There's no order of operations that fixes this. The outbox pattern recognises that two systems can't be made atomic, so it makes the operation atomic in one system (the DB), then handles publishing as a separate, retryable step.
The relay
The relay is a separate process (or thread, or scheduled job) that polls the outbox table and publishes pending rows. The standard implementation:
loop:
in transaction:
select pending rows for update skip locked, limit 100
for each row: publish to broker
mark rows as published
commit
sleep briefly if no rows
SKIP LOCKED lets multiple relay instances run safely; each grabs a different batch.

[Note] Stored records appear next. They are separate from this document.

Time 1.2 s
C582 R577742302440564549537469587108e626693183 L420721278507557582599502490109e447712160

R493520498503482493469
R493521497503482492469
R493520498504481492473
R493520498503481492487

The relay is at-least-once by design. If it crashes between publishing and marking-sent, those events get republished on restart. Consumers must be idempotent. Combine with idempotency keys to make this safe.
Outbox vs CDC
Two ways to get changes from the database into the event stream.
Outbox: explicit table. The event payload is written at the time of the business write. Clean event design (the schema is under application control). Extra DB table, extra relay process.
CDC (Change Data Capture): tools like Debezium read the database's WAL and publish each change as an event. No outbox table needed. Every change becomes an event automatically. Trade-offs: less control over the event shape (it's the row), publishes changes that may not be intended as events, requires platform-specific setup (Postgres logical replication, MySQL binlog).
For greenfield: pick based on whether event-design control (outbox) or zero application code overhead (CDC) matters more. Many teams use both: CDC for cross-team event streaming, outbox for application-level workflow events.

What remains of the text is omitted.